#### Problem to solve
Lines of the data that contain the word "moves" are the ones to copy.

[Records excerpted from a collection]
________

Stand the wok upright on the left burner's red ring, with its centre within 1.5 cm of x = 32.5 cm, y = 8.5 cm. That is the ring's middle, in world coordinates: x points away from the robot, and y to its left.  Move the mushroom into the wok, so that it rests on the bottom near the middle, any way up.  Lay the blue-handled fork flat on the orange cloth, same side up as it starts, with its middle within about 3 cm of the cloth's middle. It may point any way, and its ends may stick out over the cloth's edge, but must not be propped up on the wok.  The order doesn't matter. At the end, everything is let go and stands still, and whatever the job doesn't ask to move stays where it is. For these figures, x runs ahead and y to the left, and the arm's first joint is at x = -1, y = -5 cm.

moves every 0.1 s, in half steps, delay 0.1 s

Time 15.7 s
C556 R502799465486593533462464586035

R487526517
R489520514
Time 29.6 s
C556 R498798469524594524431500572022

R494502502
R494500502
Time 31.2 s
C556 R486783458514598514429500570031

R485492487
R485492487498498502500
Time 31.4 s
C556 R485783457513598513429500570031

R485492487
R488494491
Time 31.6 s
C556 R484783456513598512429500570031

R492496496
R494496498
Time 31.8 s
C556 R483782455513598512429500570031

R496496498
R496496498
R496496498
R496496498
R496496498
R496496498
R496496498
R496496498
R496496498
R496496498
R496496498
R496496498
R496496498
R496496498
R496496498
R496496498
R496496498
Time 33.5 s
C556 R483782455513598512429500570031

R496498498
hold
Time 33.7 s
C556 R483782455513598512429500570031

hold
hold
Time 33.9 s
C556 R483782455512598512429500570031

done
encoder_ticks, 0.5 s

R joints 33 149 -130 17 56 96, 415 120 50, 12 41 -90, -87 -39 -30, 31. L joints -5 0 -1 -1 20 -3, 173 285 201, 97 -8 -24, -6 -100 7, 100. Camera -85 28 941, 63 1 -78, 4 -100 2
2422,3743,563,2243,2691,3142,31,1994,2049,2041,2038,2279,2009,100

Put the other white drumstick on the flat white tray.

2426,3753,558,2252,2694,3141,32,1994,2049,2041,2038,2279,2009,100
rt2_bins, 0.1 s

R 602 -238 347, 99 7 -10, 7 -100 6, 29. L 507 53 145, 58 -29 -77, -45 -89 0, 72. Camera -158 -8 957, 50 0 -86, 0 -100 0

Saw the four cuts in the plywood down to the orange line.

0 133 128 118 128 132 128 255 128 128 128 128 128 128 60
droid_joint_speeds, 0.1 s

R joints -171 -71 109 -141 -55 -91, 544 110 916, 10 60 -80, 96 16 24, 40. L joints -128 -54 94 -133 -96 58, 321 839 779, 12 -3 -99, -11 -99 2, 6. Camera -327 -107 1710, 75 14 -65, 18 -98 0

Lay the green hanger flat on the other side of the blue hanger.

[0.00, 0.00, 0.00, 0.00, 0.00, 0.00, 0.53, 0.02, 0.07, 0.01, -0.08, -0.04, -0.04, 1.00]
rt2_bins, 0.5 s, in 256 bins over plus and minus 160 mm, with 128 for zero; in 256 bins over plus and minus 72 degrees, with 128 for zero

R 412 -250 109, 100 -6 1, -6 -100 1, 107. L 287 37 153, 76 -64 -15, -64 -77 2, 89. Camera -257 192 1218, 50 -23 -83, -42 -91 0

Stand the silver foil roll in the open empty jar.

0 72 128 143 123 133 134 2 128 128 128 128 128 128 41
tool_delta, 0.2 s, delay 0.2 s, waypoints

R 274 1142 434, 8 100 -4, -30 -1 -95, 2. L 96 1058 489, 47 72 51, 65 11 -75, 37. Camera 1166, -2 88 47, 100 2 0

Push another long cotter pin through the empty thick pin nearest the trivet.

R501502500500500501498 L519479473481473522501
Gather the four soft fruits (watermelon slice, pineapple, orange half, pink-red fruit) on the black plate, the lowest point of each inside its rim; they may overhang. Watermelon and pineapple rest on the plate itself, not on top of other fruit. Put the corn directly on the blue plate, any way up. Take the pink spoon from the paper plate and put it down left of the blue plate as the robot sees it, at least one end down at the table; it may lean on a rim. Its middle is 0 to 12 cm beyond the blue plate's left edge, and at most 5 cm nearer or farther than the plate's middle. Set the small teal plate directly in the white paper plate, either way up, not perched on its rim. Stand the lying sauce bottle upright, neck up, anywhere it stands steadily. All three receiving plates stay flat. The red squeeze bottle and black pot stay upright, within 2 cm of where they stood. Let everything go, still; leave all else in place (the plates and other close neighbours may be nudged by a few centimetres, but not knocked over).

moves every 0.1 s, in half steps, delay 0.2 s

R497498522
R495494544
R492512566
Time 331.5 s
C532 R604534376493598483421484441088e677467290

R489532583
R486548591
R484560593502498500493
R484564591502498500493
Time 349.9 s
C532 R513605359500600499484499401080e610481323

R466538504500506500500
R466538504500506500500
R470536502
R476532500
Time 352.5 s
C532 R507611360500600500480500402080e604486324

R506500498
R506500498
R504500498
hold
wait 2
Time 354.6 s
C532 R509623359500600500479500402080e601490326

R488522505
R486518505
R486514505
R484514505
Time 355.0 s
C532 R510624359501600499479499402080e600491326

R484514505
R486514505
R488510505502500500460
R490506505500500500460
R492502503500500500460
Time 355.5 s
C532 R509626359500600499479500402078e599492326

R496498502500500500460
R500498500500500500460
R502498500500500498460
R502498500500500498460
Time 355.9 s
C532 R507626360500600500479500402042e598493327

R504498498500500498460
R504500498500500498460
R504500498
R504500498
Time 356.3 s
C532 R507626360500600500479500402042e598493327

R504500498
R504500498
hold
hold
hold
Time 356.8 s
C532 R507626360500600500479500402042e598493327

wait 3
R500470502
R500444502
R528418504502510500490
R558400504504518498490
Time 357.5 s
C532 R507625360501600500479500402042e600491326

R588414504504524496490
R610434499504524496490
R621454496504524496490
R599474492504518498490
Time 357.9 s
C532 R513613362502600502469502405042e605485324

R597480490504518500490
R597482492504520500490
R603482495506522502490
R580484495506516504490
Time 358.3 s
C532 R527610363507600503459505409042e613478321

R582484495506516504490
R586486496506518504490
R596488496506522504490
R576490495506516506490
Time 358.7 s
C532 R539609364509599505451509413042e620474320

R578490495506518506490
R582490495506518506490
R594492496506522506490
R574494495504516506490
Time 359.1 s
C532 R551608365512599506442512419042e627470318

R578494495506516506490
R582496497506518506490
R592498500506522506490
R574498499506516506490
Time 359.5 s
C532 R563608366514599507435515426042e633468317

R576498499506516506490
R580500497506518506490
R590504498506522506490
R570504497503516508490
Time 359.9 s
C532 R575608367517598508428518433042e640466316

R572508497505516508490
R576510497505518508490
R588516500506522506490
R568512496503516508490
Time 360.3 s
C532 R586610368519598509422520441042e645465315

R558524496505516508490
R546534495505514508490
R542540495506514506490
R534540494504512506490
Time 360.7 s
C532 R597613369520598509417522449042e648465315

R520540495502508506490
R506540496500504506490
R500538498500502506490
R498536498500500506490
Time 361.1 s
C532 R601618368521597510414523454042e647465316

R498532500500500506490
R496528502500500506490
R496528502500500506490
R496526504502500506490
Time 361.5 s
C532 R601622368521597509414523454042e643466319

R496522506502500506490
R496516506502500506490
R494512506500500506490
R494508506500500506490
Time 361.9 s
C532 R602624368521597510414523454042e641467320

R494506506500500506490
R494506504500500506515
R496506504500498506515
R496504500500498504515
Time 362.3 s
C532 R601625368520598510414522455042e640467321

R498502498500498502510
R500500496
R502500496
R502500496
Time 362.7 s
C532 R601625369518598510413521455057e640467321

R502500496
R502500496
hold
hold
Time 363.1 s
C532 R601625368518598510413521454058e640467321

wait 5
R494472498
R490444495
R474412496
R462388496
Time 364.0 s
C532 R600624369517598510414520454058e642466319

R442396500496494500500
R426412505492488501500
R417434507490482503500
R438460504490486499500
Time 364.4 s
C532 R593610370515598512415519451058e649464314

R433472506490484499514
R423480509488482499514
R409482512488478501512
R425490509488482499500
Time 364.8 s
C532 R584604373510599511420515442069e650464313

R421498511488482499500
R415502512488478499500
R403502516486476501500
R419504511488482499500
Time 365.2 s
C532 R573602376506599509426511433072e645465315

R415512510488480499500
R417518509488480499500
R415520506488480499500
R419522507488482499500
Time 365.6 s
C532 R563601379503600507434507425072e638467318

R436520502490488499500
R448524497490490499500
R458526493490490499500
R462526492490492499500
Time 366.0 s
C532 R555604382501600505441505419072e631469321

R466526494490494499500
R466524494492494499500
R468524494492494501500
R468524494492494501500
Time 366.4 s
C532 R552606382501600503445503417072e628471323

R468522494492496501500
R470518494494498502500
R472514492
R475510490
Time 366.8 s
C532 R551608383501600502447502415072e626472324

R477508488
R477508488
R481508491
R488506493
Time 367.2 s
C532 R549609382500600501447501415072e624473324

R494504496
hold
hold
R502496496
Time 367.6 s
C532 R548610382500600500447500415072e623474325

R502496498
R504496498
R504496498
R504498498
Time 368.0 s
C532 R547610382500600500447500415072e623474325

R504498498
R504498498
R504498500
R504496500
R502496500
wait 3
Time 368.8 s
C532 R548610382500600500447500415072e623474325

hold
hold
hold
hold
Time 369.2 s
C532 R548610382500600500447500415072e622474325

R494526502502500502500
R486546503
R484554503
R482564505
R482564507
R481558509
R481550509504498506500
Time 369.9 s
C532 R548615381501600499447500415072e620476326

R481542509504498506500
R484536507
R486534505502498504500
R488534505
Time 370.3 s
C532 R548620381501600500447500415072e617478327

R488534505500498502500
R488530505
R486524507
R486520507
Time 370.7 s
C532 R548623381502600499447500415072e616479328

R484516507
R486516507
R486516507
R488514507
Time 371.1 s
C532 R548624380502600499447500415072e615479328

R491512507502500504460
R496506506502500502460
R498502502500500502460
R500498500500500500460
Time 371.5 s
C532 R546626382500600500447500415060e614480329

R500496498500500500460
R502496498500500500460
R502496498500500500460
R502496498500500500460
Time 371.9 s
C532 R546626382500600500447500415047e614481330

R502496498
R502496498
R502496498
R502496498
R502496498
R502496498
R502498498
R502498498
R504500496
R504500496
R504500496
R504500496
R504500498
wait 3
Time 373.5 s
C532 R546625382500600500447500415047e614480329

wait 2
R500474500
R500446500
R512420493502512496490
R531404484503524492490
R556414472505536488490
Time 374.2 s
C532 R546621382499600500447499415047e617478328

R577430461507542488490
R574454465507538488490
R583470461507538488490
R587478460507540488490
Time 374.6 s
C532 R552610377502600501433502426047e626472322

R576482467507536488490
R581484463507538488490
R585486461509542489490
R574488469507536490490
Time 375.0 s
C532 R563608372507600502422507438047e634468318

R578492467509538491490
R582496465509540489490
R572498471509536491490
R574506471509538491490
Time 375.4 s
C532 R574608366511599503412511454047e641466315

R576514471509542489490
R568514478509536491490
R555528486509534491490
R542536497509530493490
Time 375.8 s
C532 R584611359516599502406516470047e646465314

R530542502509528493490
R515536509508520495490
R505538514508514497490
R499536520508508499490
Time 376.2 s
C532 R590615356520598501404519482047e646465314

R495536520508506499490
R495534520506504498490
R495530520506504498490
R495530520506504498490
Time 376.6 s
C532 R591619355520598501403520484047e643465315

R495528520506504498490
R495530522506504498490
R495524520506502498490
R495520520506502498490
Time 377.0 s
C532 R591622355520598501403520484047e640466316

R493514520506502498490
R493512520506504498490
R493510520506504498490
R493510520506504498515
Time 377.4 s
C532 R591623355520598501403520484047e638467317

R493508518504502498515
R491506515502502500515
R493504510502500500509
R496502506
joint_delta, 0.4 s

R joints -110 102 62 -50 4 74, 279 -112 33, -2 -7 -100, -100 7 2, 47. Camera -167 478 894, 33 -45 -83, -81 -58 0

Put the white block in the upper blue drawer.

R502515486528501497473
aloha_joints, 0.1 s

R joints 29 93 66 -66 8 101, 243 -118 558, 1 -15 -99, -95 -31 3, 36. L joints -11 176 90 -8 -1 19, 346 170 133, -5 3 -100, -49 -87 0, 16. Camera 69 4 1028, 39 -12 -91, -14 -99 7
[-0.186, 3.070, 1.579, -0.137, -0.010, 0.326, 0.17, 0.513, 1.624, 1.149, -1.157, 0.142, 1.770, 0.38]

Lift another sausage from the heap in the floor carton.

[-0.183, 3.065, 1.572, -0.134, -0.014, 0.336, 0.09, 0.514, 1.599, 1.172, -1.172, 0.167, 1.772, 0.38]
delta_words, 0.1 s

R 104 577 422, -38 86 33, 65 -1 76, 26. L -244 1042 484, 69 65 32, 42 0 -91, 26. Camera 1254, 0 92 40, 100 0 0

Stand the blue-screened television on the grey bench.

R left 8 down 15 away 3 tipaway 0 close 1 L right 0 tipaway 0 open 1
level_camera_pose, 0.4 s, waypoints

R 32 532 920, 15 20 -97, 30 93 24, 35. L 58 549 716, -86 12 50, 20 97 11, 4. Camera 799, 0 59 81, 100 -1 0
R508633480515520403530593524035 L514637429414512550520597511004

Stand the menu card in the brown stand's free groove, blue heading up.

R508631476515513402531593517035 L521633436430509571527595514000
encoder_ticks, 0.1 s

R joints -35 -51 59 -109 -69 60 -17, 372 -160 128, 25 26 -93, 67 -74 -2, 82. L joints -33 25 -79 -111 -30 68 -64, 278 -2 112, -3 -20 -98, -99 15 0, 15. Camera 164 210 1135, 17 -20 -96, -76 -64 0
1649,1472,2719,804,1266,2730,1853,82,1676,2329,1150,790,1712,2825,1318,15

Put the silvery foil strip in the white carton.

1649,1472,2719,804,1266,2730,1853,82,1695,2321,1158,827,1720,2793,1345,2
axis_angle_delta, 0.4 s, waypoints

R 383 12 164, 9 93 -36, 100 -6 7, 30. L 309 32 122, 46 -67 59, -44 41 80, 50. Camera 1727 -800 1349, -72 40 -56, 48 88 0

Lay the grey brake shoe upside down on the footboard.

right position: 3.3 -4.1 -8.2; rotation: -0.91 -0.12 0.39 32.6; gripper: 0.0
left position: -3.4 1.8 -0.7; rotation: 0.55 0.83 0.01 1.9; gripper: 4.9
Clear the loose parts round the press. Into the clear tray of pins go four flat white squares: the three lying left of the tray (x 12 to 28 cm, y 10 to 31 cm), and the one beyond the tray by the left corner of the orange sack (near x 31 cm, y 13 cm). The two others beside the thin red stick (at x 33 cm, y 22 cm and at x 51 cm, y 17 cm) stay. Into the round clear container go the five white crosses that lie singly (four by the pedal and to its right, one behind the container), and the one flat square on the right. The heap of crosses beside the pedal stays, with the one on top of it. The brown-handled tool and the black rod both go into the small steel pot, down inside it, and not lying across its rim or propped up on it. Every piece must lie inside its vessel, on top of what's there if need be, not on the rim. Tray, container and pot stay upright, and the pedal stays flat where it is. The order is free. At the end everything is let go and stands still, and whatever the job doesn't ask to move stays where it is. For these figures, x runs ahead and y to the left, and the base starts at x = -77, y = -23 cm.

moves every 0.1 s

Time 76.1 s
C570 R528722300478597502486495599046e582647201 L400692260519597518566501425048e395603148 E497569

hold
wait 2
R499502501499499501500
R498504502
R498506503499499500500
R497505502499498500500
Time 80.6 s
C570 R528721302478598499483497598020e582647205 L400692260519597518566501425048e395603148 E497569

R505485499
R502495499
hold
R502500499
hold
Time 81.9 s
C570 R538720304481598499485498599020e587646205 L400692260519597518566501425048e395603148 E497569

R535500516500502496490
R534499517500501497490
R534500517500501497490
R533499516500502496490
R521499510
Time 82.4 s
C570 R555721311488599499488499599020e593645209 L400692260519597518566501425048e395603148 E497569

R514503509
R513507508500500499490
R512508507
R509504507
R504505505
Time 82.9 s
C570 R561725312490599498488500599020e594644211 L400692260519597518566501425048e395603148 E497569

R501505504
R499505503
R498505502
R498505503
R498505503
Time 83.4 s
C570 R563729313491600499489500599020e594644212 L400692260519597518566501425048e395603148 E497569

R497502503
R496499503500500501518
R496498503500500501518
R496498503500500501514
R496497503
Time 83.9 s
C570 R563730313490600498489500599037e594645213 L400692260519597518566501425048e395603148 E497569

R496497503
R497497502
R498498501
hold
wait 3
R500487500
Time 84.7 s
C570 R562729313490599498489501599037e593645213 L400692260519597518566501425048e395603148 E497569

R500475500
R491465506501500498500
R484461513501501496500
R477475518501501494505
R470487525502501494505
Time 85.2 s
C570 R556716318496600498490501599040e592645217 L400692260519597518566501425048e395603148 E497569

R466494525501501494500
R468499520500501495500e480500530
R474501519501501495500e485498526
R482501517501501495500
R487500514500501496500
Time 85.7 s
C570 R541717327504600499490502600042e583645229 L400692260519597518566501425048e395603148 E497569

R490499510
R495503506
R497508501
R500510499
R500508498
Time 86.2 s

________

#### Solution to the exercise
moves every 0.1 s, in half steps, delay 0.1 s
moves every 0.1 s, in half steps, delay 0.2 s
moves every 0.1 s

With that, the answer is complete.